Я вышел его встретить. Сопровождал его почему-то не старший викарий, а совсем молодой аббат, несший шкатулку, в которой, очевидно, находились сосуды, нужные для совершения таинства. Следом шофер тащил старый черный чемодан. Епископ протянул мне руку и представил своего помощника.
— Как чувствует себя наш бедный друг?
— Он очень, очень плох, монсеньор.
— Не откажите в любезности указать нам комнату, где облачиться.
— Вот здесь столовая, монсеньор, а гостиная на втором этаже.
— Благодарю, мы устроимся в столовой.
Мы с Жозефом остались ждать в холле. Вскоре дверь отворилась, и вышел епископ, а за ним аббат нес в обеих руках потир, накрытый тарелкой, на которой лежала освященная облатка. Поверх была накинута салфетка из тончайшего, прозрачного батиста. До сих пор я видел епископа только за обеденным столом и помнил, что едок он был хоть куда, отдавал должное хорошему вину и со смаком рассказывал анекдоты, иногда весьма рискованные. Он виделся мне как крепкий коренастый мужчина среднего роста. Сейчас, в стихаре и епитрахили, фигура у него была не только высокая, но величественная. Его красное лицо, обычно игравшее лукавыми, хоть и не злобными улыбками, было невозмутимо и важно. В нем ничего не осталось от кавалерийского офицера, которым он некогда был; сейчас он казался тем, чем и был на самом деле, — крупным церковным сановником. Меня не удивило, что Жозеф при его появлении перекрестился. Епископ в ответ чуть заметно склонил голову.
— Проводите меня к страждущему, — сказал он.
Я хотел пропустить его вперед, но он знаком попросил меня возглавить шествие. Мы поднялись по лестнице в торжественном молчании. Я вошел к Эллиоту.
— Епископ приехал сам, Эллиот.
Эллиот попытался приподняться и сесть.
— Монсеньор, на такую великую честь я не смел и надеяться.
— Лежите спокойно, друг мой. — Епископ обратился ко мне и к сиделке: — Оставьте нас. — А затем к аббату: — Я позову вас, когда кончу.

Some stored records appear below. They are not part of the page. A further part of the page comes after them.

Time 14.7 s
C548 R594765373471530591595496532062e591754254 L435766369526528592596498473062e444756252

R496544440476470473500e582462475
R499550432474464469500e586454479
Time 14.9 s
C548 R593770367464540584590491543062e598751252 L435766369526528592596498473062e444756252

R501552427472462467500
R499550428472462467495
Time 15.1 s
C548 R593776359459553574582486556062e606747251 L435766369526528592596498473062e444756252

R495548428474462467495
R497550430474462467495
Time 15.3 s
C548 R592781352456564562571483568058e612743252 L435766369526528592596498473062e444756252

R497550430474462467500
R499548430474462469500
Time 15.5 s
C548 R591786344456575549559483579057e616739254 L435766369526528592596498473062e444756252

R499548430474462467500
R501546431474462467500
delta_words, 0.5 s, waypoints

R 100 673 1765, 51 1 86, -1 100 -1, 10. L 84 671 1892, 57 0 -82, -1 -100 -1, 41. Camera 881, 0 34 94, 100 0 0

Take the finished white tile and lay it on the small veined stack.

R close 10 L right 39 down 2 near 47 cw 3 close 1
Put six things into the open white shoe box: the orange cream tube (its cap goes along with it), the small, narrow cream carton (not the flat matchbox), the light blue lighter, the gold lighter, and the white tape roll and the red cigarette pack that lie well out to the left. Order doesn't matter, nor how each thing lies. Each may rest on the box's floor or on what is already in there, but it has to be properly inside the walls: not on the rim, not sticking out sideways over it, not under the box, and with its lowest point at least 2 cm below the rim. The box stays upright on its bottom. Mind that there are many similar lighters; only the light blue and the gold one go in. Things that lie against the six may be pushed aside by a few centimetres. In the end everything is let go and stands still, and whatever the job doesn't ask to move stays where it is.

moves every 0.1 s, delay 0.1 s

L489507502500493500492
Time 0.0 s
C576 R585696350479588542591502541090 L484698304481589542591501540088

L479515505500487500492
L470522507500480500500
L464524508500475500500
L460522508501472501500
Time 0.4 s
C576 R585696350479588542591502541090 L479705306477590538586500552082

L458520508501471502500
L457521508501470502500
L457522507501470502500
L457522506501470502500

Аббат огляделся, и я понял, что он ищет, куда бы поставить потир. Я сдвинул в сторону черепаховые щетки на туалетном столике. Сиделка ушла вниз, а я увел аббата в соседнюю комнату, служившую Эллиоту кабинетом. Раскрытые окна глядели в синее небо, он подошел к одному из них. Я сел в кресло. На море шли гонки яхт, белые паруса ослепительно сверкали на фоне лазури. Большая черная шхуна, распустив красные паруса, пробивалась в порт, борясь с бризом. Я признал в ней рыболовное судно, привозившее от берегов Сардинии омаров, дабы не оставить роскошные рестораны и казино без рыбного блюда. Из-за двери доносились приглушенные голоса. Это Эллиот исповедовался в грехах. Мне очень хотелось курить, но я боялся оскорбить чувства аббата. Он стоял неподвижно, гладя вдаль, — стройный и молодой, явно итальянец по рождению: с волнистой черной шевелюрой, прекрасными темными глазами и оливковой кожей. Во всем его облике угадывались горячие страсти юга, и я подумал, какая же неуемная вера, какое жгучее желание побудило его отказаться от радостей жизни, от присущих его возрасту плотских утех и посвятить себя служению Богу.
Голоса в соседней комнате внезапно смолкли, и я посмотрел на дверь. Она отворилась, появился епископ.
— Venez, — сказал он аббату.
Я остался один. Снова послышался голос епископа, и я понял, что он читает отходную. Потом снова молчание — это Эллиот вкушал крови и тела Христова. Сам я не католик, но всякий раз, бывая на мессе, испытываю чувство трепетного благоговения, должно быть унаследованное от далеких предков, когда звоночек служки возвещает, что священник поднял для обозрения святые дары; и сейчас меня тоже пронизала дрожь, как от холодного ветра — дрожь восторга и страха. Дверь снова отворилась.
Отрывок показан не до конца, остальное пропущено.